取材日:2018年8月2日
新加入選手インタビュー Part.6
今年、サンウルブズでプレーし、大活躍だったグラント・ハッティング選手とヘイデン・パーカー選手。両選手の加入を心待ちにしていたファンの方も多いのではないでしょうか。両選手は、7月30日(月)、夏合宿真っただ中のチームに合流しました。合流して間もない8月2日と3日に、両選手を直撃インタビュー!サンウルブズのことや今シーズンの目標などを聞きました。
1シーズンのつもりが、気がつけば、来日4年目日本代表入りとトップリーグ優勝を目指します!
グラント・ハッティング
Grant Hattingh
PROFILE
- 1990年10月3日生まれ(27歳)
- 出身校/キングスウッド高校→ステレンボッシュ大学
- 過去の所属チーム/ライオンズ、ブルズ、クボタスピアーズ、サンウルブズ
- ポジション/LO
- 身長・体重/201cm・116kg
サンウルブズで多くのことを学べた
今年初めてサンウルブズに参戦されました。初勝利を飾った第13節vsレッズ戦とヘイデン・パーカー選手の劇的なドロップゴールで勝利した第14節vsストーマーズ戦では2試合続けてベストフィフティーンに選ばれるなど、シーズン通して大活躍でしたね。
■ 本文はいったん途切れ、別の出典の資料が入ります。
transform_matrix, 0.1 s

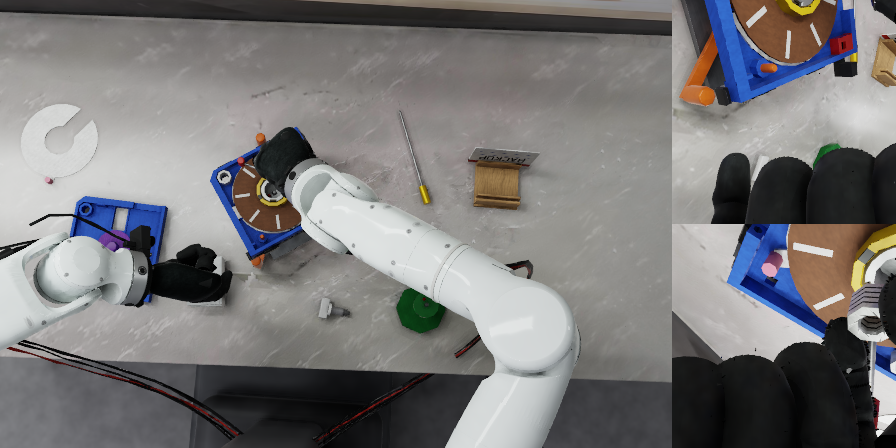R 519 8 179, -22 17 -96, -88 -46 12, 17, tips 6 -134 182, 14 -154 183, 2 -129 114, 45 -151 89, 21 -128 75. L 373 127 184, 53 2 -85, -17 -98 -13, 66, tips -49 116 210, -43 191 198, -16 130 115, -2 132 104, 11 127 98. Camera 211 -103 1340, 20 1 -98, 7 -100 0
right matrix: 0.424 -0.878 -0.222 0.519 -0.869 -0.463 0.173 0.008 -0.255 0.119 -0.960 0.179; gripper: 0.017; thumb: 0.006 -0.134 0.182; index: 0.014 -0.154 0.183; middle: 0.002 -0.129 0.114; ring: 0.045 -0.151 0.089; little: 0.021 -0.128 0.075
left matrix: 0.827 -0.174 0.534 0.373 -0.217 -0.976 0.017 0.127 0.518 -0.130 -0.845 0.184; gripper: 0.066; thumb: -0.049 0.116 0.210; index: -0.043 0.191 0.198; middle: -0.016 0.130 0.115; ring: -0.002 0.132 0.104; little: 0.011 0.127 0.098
「ベストフィフティーンに関しては、自分だけのパフォーマンスで選ばれたわけではありません。みんなが努力して、いいゲームをし、僕もハードワークしました。その中でたまたま僕が選ばれただけ。チームメイトのお陰です。ただ、2週続けてベストフィフティーンに選ばれたのは、これまでライオンズ、ブルズでプレーしていましたが、初めてのことだったので、うれしかったですね」
サンウルブズは、これまで所属したチームとは違いましたか?
「ライオンズ、ブルズはほぼ南アフリカ出身の選手で構成されていますが、サンウルブズは、9カ国から選手が集まってきていますからね。朝食会場に入ると、みんな、それぞれ違うスタイルの食事をしているんです。また、さまざまな言語で、『おはよう』『調子はどう?』と話しかけてくるのも、面白かったですね。仲間と良い関係を築くことができましたし、学ぶことも多く、有意義なシーズンを過ごすことができました」
学んだことというのは?
「サンウルブズは、自陣からキックを蹴らずに、チャンスがあればどんどん仕掛けていくスタイルです。これまで、そのようなラグビーをあまり経験してこなかったので、マインドセットであったり、スキルの面であったりを学べたことが良かったです。プレーの幅が広がりましたし、今後にいかすことができると思います」
来年もサンウルブズでプレーしたいですか?
「もちろんです!」
2018−2019シーズンはクボタスピアーズでプレーし、春からサンウルブズと、ラグビー漬けですが、コンディションはいかがですか?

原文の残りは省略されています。